This project provides the base code you would need to build a two-button pressor predictor on the Raspberry Pi.
This repository comes with a Python module oracle.py
which provides a
Model
object with two methods, feed(xs)
and guess()
, that will perform
the prediction of the next button to be pressed.
First of all, create a Model
object. The initialisation function requires
CHARSET
, a string which determines which characters can appear in the
input, and MAX_GRAM_LENGTH
, an integer which determines the maximum length
of the n-gram (refer to Technical Infosheet for more details).
from oracle import Model
m = Model('LR', 5) # L and R represent the left and right buttons respectively
# By default, we use 5 for MAX_GRAM_LENGTH
Upon initialisation, the model can be fed with training input, and will track the input being fed in.

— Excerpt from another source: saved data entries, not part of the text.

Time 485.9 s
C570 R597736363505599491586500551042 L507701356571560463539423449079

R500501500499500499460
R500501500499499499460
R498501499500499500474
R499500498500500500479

# feed accepts a string of inputs, ordered from left to right
# This can be one char at a time...
m.feed("L")
m.feed("R")
m.feed("L")
# ...or a full string of inputs
m.feed("LRLRRRRLRLRLRLRLLLLRLRLRLLRRR")
At any point in time, you may use the model to make a prediction for the next
character with m.guess()
, or observe all of the previous input fed into the
model with m.input
.
This project was inspired by an implementation of the Aaronson Oracle. The model is a n-gram model, which uses Markov Chains to predict the next input.
Rather than processing only n-grams, the model is modified to account for smaller grams, and makes the prediction based on the largest available gram found. This should improve accuracy when dealing with low amounts of input (which is expected when using push buttons to record the input from the user, due to their latency).